Monday, September 23, 2013

"Fraggle Rock" Month - Season 3, Episode 4: "The Grapes of Generosity"

Here we are in season three of "Fraggle Rock".  Once again, I'll be picking five especially interesting episodes to discuss over the week. Today will be a little different because thus far, I've only reviewed episodes that are objectively good.  Today's episode is... well, I hate to say it but it is not good.  Actually, it's bad.  But it's the reason why I disliked this episode that's why I'm bringing it and up at all.

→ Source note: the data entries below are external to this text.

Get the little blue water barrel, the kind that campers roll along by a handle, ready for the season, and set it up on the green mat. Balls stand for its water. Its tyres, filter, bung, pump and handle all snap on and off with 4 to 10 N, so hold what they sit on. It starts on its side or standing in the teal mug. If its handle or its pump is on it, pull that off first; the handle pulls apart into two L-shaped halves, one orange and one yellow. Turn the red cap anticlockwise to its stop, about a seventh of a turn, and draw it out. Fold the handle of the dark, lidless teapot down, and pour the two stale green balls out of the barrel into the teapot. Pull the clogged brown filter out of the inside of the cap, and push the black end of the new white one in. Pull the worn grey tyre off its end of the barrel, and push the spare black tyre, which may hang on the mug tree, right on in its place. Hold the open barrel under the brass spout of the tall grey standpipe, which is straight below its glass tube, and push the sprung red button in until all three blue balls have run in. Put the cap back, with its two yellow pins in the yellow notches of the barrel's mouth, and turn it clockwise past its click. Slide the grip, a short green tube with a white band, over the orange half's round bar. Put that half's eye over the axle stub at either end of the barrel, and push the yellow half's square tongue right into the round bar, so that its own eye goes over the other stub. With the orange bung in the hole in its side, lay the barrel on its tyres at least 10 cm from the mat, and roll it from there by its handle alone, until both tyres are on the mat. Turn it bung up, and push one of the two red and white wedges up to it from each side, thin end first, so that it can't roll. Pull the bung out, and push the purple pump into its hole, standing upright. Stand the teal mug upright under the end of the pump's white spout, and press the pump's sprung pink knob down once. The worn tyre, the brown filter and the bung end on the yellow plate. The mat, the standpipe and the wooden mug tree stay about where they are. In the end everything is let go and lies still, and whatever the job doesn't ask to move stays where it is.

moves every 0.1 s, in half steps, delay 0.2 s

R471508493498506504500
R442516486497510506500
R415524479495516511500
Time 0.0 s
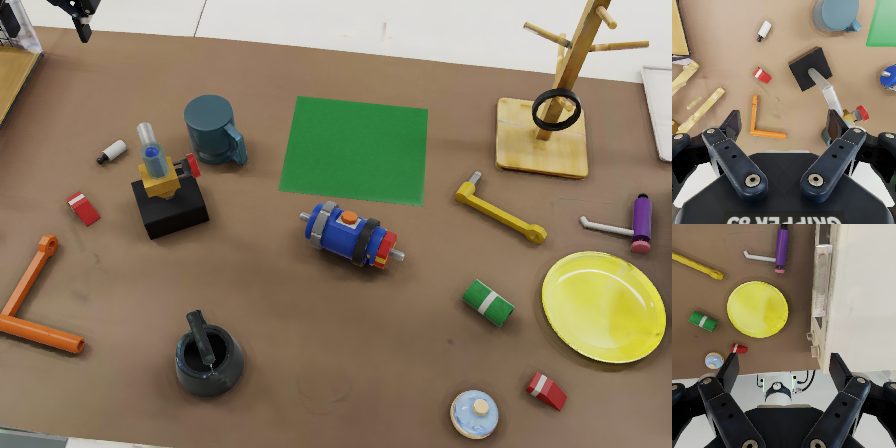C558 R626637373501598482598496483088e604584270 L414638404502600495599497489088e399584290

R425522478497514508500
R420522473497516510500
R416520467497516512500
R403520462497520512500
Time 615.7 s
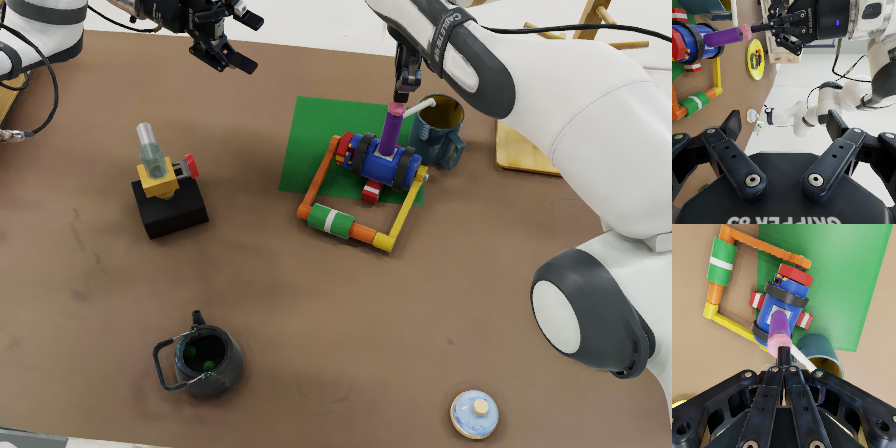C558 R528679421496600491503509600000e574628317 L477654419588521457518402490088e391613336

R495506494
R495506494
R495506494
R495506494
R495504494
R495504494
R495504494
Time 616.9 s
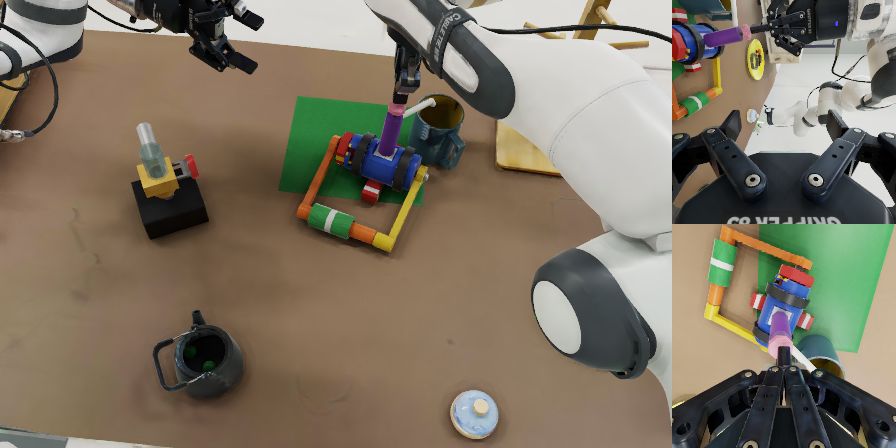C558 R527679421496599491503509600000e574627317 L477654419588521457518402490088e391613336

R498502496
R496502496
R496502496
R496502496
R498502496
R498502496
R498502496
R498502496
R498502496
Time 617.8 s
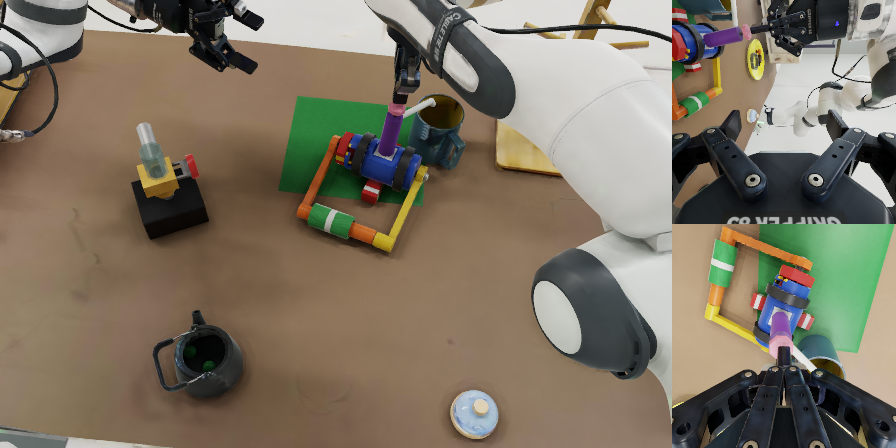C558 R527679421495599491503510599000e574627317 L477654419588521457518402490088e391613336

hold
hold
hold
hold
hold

And to be fair, "Grapes of Generosity" isn't even the worst episode I've run into so far.  Yes, I regret to say this but sometime near the end of the second season, I ran into the first episodes of "Fraggle Rock" that were honestly real duds.  "Red's Club" basically ignores the most heartwarming moments in "All Work and All Play" and Red treats Cotterpin horribly throughout.  "Doozer Is as Doozer Does" delivers a deadly earnest anti-peer pressure "just say no" message as if it's required by broadcast law (to be fair, it was 1984), with all the enthusiasm that implies (by the time we get to the scene where Wrench Doozer runs into an Uncle Matt postcard Gobo very conveniently left on the bridge he happens to be crossing, I could see the writer's crying, "Eff it!  For Chrissake, we're puppeteers and you want us to do an anti-drug message episode?!")  Furthermore, both episodes seem to go on for f-ing ever.

Basically, a bad episode of "Fraggle Rock" tends to feel like a betrayal of the characters and setting the writers have taken so much time and effort carefully constructing, or of the no-longer-surprisingly mature and non-condescending writing.  They're good markers for how incredibly awesome the series is as a whole.

So here's "The Grapes of Generosity".  I suggest, if you'd like to suffer slightly less through this episode than you would normally, to get a powerful drink and take a sip when you hear the word "generous(ity)".  I'll meet you down here on the floor.

The plot: So, there are these magical grapes that appear to a Fraggle who needs to learn to be more generous (drink).  They appear to Gobo, who's aw-shucks real happy to find the Grapes of Generosity (drink) but heck, he doesn't need them!  He's plenty generous (drink) as it is, right?  But the Grapes of Generosity (drink) are SO delicious, that Gobo ends up eating them all because... well, because we got a moral about generosity (drink) to give here so he's going to have to act wildly out of character for plot reasons, deal with it.

Anyway, Wildly-Out-Of-Character-And-AWARE-Of-It-Which-Makes-it-Worse Gobo eats all the Grapes of Generosity (drink) partially out of naked greed, partially because of a misconception that this will make him more generous (drink -- by the way, at this point it probably looks like I'm exaggerating but I am not.  So help me, the script really is like this).  But then Mokey arrives to clarify that if a Fraggle eats all the Grapes of Generosity (drink) by himself, he actually -shocker- becomes LESS generous (drink) and also becomes weightless (wut).

Well, you gotta admit, at least that last plot twist was... I'm going to use the word "different".  Be generous (drink), or the laws of physics are just going to give up on you.  Gosh, that's all well and good for fraggles, but what are we humans to do?  (Never mind the horrifying fridge logic - Gobo is damn lucky he lives in a system of caves.)

Anyway, Gobo ends up rescuing Red (ugh, speaking of characters acting weird for plot reasons).  And because he did this out of generosity (drink), he -uh- gets his weight back.  I guess because those were enough dodgy Chroma-key effects for one night.  And the characters all eat the Grapes of Generosity (drink) and good times are had by all.

What an overwrought, exasperating episode!  It's actually painful to see the main characters act as ridiculous as they do here.  At the same time, it's a good reminder of how much we expect from the show at this point in the series.

(And as lousy as it is, this episode at least has a fantastic reminder that it is 1985 in the Uncle Matt sequence.)